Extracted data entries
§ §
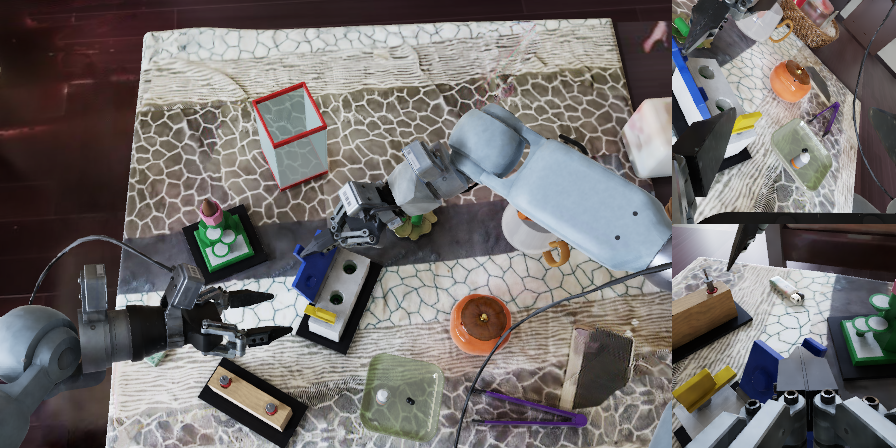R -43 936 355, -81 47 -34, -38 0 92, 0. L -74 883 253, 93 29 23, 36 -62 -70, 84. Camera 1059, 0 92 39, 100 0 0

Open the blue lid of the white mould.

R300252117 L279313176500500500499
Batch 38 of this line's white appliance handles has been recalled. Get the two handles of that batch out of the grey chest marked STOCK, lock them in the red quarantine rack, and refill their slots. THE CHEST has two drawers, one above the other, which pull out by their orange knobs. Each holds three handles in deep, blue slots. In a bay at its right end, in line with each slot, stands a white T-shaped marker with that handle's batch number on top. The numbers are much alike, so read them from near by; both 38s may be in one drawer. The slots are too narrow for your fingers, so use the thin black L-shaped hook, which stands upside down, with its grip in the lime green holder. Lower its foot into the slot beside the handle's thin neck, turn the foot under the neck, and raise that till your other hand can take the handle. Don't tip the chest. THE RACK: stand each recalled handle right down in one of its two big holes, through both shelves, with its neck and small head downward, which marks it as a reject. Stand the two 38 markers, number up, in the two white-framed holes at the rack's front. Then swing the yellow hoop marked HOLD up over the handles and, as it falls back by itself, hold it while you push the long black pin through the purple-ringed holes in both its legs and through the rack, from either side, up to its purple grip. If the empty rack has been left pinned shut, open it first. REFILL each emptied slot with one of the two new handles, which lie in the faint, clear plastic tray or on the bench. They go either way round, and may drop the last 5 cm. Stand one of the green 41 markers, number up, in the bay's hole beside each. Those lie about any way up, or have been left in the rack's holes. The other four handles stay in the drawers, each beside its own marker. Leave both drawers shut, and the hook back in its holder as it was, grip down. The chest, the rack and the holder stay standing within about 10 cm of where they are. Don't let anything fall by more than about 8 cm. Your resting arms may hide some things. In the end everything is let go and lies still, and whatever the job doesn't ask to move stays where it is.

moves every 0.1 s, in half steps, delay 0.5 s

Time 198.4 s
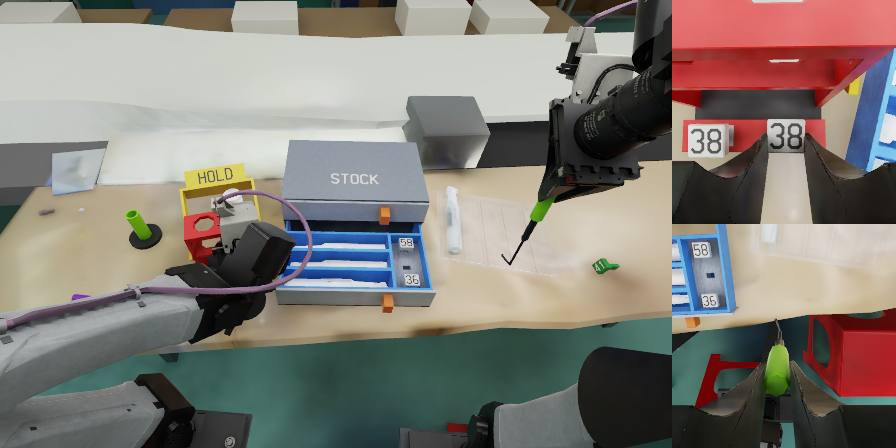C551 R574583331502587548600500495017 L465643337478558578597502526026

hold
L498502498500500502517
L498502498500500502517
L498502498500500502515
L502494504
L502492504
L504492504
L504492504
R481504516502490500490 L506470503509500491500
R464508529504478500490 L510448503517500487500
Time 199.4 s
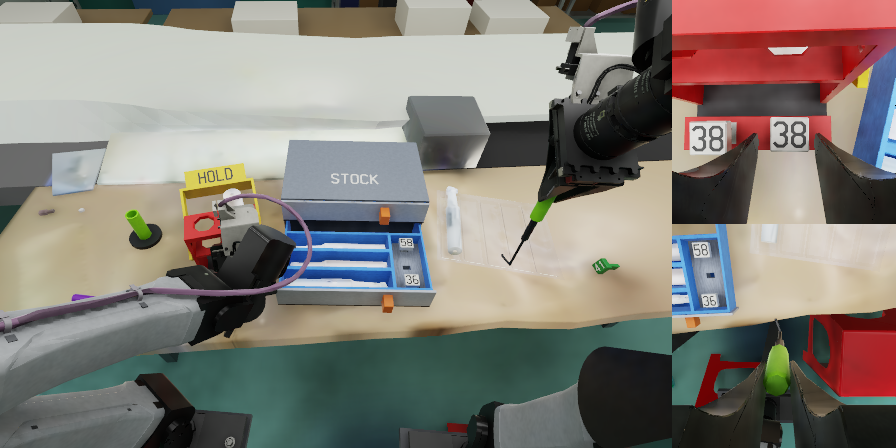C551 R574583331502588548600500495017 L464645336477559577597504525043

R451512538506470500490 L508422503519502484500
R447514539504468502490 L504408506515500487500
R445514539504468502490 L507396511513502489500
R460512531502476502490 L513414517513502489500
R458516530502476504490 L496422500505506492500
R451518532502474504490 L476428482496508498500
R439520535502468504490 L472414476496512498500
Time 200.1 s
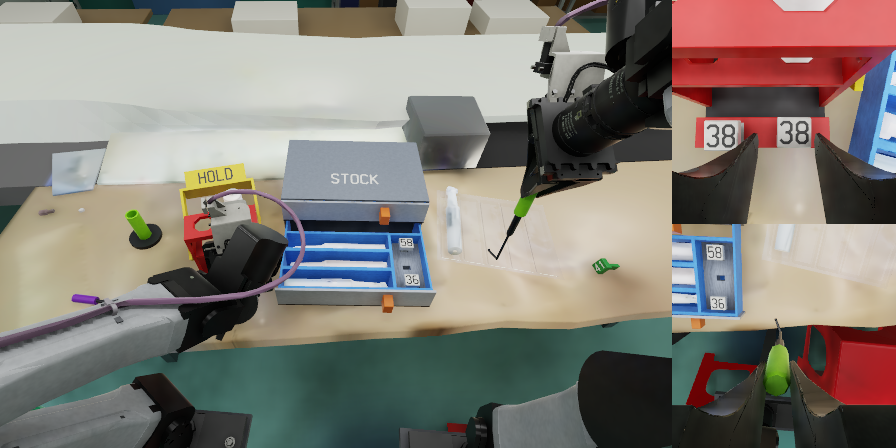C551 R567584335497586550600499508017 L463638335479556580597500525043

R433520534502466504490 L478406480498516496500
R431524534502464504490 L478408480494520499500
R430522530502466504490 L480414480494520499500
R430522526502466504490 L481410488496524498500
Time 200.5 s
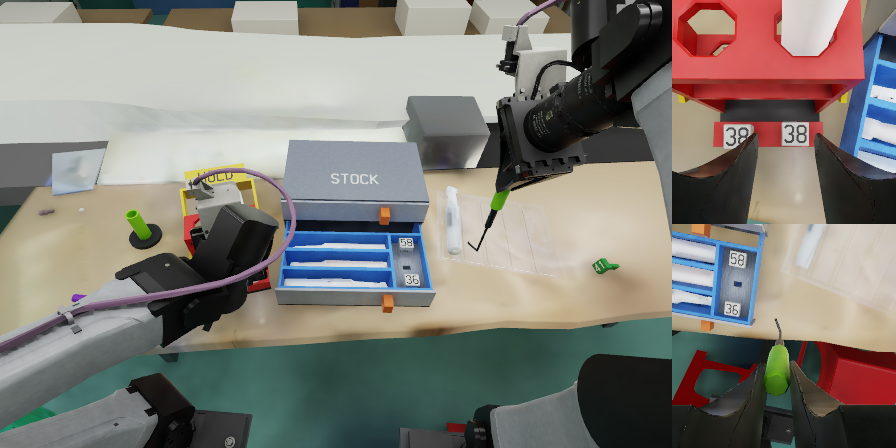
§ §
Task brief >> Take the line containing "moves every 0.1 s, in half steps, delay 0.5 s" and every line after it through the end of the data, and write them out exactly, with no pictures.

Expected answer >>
moves every 0.1 s, in half steps, delay 0.5 s

Time 198.4 s
C551 R574583331502587548600500495017 L465643337478558578597502526026

hold
L498502498500500502517
L498502498500500502517
L498502498500500502515
L502494504
L502492504
L504492504
L504492504
R481504516502490500490 L506470503509500491500
R464508529504478500490 L510448503517500487500
Time 199.4 s
C551 R574583331502588548600500495017 L464645336477559577597504525043

R451512538506470500490 L508422503519502484500
R447514539504468502490 L504408506515500487500
R445514539504468502490 L507396511513502489500
R460512531502476502490 L513414517513502489500
R458516530502476504490 L496422500505506492500
R451518532502474504490 L476428482496508498500
R439520535502468504490 L472414476496512498500
Time 200.1 s
C551 R567584335497586550600499508017 L463638335479556580597500525043

R433520534502466504490 L478406480498516496500
R431524534502464504490 L478408480494520499500
R430522530502466504490 L480414480494520499500
R430522526502466504490 L481410488496524498500
Time 200.5 s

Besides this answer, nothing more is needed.